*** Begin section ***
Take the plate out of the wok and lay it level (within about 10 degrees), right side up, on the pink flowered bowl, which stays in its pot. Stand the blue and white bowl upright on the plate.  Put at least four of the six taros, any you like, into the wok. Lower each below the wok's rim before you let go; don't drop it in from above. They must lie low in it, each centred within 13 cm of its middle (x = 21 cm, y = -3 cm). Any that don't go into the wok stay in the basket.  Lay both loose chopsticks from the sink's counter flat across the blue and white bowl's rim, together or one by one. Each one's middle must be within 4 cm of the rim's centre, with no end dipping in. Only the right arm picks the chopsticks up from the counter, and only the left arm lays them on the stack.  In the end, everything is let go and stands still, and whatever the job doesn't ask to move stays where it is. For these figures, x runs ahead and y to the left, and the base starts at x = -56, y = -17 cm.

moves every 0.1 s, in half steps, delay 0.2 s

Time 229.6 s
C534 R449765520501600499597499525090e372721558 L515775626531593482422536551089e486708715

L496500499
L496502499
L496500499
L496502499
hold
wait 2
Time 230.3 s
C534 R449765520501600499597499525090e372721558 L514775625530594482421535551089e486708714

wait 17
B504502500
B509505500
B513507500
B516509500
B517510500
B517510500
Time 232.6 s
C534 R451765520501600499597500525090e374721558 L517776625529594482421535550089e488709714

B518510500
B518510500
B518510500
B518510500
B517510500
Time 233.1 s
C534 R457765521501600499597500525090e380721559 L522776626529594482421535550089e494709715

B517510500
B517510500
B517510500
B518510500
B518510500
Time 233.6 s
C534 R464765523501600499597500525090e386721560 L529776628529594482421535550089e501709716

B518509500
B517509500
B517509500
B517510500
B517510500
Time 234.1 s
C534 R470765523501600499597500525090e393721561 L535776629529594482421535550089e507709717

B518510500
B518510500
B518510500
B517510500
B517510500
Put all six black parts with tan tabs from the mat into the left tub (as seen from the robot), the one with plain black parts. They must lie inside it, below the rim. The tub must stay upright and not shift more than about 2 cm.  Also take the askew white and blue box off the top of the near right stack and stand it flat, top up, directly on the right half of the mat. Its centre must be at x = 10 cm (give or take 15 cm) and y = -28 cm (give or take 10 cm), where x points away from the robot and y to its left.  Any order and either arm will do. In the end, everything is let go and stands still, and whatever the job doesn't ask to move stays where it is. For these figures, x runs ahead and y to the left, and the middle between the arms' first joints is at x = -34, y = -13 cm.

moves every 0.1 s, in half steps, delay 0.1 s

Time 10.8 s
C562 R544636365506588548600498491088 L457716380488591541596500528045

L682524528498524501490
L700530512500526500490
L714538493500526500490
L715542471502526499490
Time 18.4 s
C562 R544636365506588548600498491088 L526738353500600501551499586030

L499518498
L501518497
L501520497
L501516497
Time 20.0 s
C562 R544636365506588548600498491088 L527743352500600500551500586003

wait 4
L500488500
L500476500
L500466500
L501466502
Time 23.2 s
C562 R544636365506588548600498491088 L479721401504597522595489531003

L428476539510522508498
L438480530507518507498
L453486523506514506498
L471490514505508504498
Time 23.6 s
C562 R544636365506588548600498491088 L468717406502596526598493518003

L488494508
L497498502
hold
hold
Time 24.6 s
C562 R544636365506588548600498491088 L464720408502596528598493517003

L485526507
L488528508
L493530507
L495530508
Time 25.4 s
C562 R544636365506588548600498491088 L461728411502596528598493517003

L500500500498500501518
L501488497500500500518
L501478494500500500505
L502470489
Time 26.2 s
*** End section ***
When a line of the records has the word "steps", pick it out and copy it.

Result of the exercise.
moves every 0.1 s, in half steps, delay 0.2 s
moves every 0.1 s, in half steps, delay 0.1 s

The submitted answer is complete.